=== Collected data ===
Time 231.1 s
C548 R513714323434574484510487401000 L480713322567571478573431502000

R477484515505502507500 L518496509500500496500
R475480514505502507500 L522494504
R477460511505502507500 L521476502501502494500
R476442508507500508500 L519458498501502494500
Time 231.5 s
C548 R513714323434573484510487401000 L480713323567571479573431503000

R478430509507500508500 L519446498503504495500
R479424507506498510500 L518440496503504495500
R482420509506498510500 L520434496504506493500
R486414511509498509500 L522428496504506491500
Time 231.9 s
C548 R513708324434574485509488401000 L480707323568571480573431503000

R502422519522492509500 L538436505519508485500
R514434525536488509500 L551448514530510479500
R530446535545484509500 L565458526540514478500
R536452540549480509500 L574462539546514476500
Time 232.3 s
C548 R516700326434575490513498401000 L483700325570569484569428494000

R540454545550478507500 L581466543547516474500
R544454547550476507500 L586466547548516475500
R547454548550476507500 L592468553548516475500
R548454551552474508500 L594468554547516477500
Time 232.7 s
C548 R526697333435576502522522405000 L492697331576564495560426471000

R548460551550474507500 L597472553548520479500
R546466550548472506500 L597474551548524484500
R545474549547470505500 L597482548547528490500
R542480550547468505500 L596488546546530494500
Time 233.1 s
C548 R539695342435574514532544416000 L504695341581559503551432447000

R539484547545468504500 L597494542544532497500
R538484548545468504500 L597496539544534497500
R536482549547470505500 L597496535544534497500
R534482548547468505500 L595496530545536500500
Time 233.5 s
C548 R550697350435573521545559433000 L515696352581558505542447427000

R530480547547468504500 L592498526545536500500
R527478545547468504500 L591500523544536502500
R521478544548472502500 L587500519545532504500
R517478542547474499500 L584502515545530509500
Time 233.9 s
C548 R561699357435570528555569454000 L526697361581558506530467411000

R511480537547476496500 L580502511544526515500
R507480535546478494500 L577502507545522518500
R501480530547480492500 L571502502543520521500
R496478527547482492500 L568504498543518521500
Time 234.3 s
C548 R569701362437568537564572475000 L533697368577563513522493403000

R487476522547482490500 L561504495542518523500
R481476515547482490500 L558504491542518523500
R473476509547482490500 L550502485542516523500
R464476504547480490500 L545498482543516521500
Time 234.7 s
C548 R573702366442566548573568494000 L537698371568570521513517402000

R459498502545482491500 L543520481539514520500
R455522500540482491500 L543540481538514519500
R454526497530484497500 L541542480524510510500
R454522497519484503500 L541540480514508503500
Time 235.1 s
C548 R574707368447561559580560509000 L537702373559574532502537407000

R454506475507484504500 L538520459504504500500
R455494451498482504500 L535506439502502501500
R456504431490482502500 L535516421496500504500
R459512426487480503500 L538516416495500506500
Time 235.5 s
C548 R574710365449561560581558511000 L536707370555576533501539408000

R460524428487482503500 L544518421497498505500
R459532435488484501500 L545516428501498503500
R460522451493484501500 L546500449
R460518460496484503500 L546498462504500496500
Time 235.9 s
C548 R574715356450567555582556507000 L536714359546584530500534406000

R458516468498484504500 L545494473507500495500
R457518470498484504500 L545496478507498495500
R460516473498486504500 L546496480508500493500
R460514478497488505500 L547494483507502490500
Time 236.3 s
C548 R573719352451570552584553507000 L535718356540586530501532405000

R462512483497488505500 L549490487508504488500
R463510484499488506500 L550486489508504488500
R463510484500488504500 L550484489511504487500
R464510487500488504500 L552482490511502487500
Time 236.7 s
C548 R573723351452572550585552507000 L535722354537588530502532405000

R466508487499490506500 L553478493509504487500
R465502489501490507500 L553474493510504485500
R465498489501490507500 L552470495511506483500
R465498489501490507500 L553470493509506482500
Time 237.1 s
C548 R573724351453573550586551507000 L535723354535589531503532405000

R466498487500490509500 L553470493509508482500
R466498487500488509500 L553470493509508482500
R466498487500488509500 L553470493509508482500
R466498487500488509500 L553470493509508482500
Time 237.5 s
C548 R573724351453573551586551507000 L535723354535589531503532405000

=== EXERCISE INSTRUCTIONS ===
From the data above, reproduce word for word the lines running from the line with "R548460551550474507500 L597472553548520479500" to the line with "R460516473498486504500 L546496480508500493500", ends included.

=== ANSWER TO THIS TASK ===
R548460551550474507500 L597472553548520479500
R546466550548472506500 L597474551548524484500
R545474549547470505500 L597482548547528490500
R542480550547468505500 L596488546546530494500
Time 233.1 s
C548 R539695342435574514532544416000 L504695341581559503551432447000

R539484547545468504500 L597494542544532497500
R538484548545468504500 L597496539544534497500
R536482549547470505500 L597496535544534497500
R534482548547468505500 L595496530545536500500
Time 233.5 s
C548 R550697350435573521545559433000 L515696352581558505542447427000

R530480547547468504500 L592498526545536500500
R527478545547468504500 L591500523544536502500
R521478544548472502500 L587500519545532504500
R517478542547474499500 L584502515545530509500
Time 233.9 s
C548 R561699357435570528555569454000 L526697361581558506530467411000

R511480537547476496500 L580502511544526515500
R507480535546478494500 L577502507545522518500
R501480530547480492500 L571502502543520521500
R496478527547482492500 L568504498543518521500
Time 234.3 s
C548 R569701362437568537564572475000 L533697368577563513522493403000

R487476522547482490500 L561504495542518523500
R481476515547482490500 L558504491542518523500
R473476509547482490500 L550502485542516523500
R464476504547480490500 L545498482543516521500
Time 234.7 s
C548 R573702366442566548573568494000 L537698371568570521513517402000

R459498502545482491500 L543520481539514520500
R455522500540482491500 L543540481538514519500
R454526497530484497500 L541542480524510510500
R454522497519484503500 L541540480514508503500
Time 235.1 s
C548 R574707368447561559580560509000 L537702373559574532502537407000

R454506475507484504500 L538520459504504500500
R455494451498482504500 L535506439502502501500
R456504431490482502500 L535516421496500504500
R459512426487480503500 L538516416495500506500
Time 235.5 s
C548 R574710365449561560581558511000 L536707370555576533501539408000

R460524428487482503500 L544518421497498505500
R459532435488484501500 L545516428501498503500
R460522451493484501500 L546500449
R460518460496484503500 L546498462504500496500
Time 235.9 s
C548 R574715356450567555582556507000 L536714359546584530500534406000

R458516468498484504500 L545494473507500495500
R457518470498484504500 L545496478507498495500
R460516473498486504500 L546496480508500493500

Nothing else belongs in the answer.